In this paper, using analytical and ab initio computational modelling, we show that in graphene the intrinsic $r$ follows non-trivial trends as a function of carrier concentration and temperature, with values that can be far greater or smaller than unity. This clearly can lead, for instance, to very large differences—even up to a factor 4—between the carrier density routinely estimated in a Hall measurement and the real charge concentration of the sample.

For low doping concentrations and temperatures below $\sim$ 300 K, we evaluate $r$ using an analytical model that is deduced starting from the Boltzmann Transport Equation (BTE) in the assumption of perfectly isotropic band dispersion and that depends on the electronic density of states, the Fermi velocity and the carrier scattering rates, which can be evaluated via simplified models.

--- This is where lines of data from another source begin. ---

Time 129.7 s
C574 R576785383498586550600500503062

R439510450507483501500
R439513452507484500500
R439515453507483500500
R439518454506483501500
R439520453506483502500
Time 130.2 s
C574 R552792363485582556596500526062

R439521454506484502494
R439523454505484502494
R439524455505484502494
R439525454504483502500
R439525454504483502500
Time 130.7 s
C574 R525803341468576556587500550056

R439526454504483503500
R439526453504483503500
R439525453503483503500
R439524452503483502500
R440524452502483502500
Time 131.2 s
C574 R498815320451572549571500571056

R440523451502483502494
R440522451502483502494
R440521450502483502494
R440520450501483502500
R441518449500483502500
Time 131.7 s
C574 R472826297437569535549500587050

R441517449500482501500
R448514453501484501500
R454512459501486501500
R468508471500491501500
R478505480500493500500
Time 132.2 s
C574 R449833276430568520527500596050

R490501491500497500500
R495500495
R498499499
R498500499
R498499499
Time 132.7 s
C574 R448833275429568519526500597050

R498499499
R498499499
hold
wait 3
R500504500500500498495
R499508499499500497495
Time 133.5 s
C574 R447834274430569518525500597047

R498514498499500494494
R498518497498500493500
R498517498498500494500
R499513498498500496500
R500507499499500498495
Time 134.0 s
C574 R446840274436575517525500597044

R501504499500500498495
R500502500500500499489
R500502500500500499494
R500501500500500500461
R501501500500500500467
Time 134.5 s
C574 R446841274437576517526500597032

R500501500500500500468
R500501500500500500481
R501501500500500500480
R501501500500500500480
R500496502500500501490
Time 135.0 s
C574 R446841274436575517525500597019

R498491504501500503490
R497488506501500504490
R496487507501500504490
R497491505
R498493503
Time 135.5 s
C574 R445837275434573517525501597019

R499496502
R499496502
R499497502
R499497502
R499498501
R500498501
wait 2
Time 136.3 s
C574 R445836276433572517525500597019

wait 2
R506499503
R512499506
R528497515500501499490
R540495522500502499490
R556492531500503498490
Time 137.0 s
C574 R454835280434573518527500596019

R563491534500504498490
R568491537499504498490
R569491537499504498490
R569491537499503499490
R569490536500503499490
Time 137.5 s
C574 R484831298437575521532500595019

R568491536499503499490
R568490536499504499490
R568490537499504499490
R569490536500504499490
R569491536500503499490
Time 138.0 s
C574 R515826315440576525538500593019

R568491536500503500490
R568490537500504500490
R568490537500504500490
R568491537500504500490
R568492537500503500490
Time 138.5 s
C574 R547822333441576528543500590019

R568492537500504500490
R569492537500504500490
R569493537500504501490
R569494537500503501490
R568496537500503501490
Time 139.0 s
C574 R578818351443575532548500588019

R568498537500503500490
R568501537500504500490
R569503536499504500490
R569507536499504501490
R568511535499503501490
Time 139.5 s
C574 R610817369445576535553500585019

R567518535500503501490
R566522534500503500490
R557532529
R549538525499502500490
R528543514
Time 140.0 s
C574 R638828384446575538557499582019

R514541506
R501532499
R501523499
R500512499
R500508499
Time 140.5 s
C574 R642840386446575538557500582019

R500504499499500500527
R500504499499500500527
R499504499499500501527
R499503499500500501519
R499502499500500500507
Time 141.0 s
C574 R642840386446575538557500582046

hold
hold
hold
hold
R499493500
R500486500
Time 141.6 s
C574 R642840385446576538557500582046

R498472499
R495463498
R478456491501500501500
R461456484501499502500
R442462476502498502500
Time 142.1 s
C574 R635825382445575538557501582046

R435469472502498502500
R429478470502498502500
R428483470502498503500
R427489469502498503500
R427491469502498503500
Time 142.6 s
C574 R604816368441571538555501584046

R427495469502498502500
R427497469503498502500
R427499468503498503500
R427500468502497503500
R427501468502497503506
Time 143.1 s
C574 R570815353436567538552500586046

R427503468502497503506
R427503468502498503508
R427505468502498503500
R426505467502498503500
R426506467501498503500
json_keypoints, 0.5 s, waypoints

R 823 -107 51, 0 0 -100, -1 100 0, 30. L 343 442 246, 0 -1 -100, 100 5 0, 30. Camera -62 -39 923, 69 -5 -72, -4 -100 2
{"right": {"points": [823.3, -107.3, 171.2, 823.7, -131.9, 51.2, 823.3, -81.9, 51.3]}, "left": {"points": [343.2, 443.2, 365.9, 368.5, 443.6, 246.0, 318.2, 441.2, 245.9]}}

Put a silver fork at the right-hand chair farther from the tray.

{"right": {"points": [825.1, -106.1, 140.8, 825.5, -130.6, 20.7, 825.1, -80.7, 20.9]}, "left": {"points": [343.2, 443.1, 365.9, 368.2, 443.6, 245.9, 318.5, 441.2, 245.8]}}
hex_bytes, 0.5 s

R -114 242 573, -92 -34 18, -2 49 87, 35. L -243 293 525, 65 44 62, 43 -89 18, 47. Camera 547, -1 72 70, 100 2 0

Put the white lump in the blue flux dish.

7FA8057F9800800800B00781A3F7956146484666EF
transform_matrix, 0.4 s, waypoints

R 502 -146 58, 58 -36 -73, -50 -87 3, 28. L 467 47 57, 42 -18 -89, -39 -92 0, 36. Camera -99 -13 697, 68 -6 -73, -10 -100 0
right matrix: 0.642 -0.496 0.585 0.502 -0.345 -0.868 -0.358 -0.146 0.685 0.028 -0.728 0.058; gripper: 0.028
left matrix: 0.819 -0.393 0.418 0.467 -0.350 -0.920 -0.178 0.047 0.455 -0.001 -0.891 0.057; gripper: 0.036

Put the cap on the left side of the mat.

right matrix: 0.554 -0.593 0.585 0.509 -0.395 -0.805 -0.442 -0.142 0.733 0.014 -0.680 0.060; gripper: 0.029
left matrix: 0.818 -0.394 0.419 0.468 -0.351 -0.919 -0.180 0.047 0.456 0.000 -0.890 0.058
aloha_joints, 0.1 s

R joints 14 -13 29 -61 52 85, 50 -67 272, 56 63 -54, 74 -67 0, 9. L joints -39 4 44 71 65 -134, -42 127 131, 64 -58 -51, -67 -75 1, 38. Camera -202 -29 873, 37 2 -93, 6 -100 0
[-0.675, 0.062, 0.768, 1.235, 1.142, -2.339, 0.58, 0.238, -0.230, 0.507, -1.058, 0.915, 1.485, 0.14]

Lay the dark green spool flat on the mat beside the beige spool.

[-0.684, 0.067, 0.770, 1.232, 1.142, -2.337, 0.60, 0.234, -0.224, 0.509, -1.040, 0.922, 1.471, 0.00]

Above room temperature or at high doping, the validity of the model can be questioned. Indeed, previous works have shown the necessity to exactly solve the BTE in these regimes in order to accurately quantify the resistivity ¹¹. Therefore in these regimes we evaluate $r$ using the full solution of the BTE, obtained by means of the most recent techniques and developments regarding the first-principles calculation of transport properties ^{12, 13, 14, 15}. For this, the electronic and vibrational properties are computed with density functional theory ¹⁶ and density functional perturbation theory ¹⁷ as implemented in QUANTUM ESPRESSO ¹⁸, within the local-density approximation (LDA) ^{19, 20}. The ab-initio quantities are interpolated with a Wannier interpolation scheme^{21, 22} as implemented in EPW  ^{23, 24, 25}. To fully converge the transport observables we use very fine $\mathbf{k/q}$-point grids (up to $2160\times 2160\times 1$). Convergence tests and further computational details are given in the Supporting information. The results presented here are for $p$-doped graphene, but, as shown in the Supporting Information, $n$-doping gives very similar results. Flexural phonons are neglected in this work. This is because in free-standing graphene the coupling between flexural phonons and electrons near the Dirac cone is of second order by symmetry ²⁶. In addition, as shown in Ref. ²⁷  , even in gated graphene the coupling has negligible effects on transport properties. Very interestingly, this careful ab initio study of $r$ shows that the analytical model developed for low doping and $T\lesssim 300K$ can reproduce with a very good accuracy the values of $r$ in a wide range of carrier concentrations and temperatures.

To introduce the analytical model for $r$ we start from the linearized BTE  ^{12, 13, 15}:

	$\displaystyle-ev_{n\mathbf{k}}^{\beta}\frac{\partial f^{0}_{n\mathbf{k}}}{\partial\epsilon_{n\mathbf{k}}}-\frac{e}{\hbar}(\mathbf{v}_{n\mathbf{k}}\wedge\mathbf{B})\cdot\nabla_{\mathbf{k}}\partial_{E^{\beta}}f_{n\mathbf{k}}=\sum_{m}$
	$\displaystyle\int_{BZ}\frac{d^{3}q}{\Omega_{BZ}}[\tau^{-1}_{m\mathbf{k+q}\rightarrow n\mathbf{k}}\partial_{E^{\beta}}f_{m\mathbf{k+q}}-\tau^{-1}_{n\mathbf{k}\rightarrow m\mathbf{k+q}}\partial_{E^{\beta}}f_{n\mathbf{k}}]$		(1)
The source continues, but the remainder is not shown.